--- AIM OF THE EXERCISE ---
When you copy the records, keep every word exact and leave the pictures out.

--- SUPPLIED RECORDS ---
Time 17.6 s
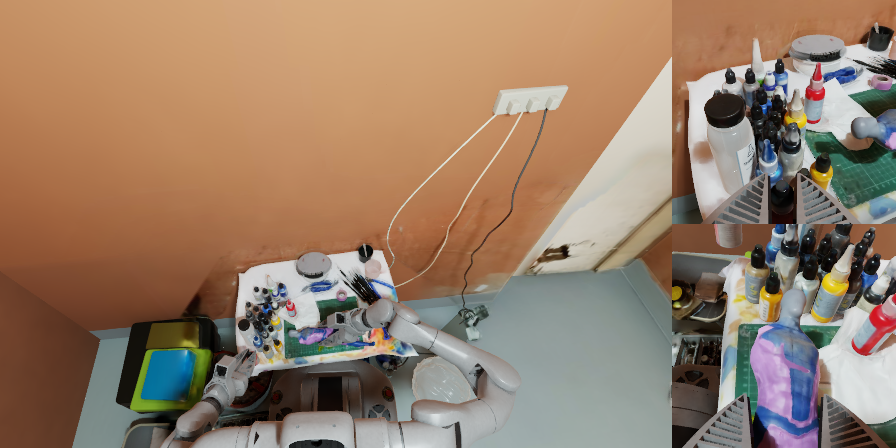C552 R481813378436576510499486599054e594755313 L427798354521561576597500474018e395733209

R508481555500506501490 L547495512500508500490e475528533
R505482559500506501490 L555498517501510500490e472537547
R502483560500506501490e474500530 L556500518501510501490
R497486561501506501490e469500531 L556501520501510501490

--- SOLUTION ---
Time 17.6 s
C552 R481813378436576510499486599054e594755313 L427798354521561576597500474018e395733209

R508481555500506501490 L547495512500508500490e475528533
R505482559500506501490 L555498517501510500490e472537547
R502483560500506501490e474500530 L556500518501510501490
R497486561501506501490e469500531 L556501520501510501490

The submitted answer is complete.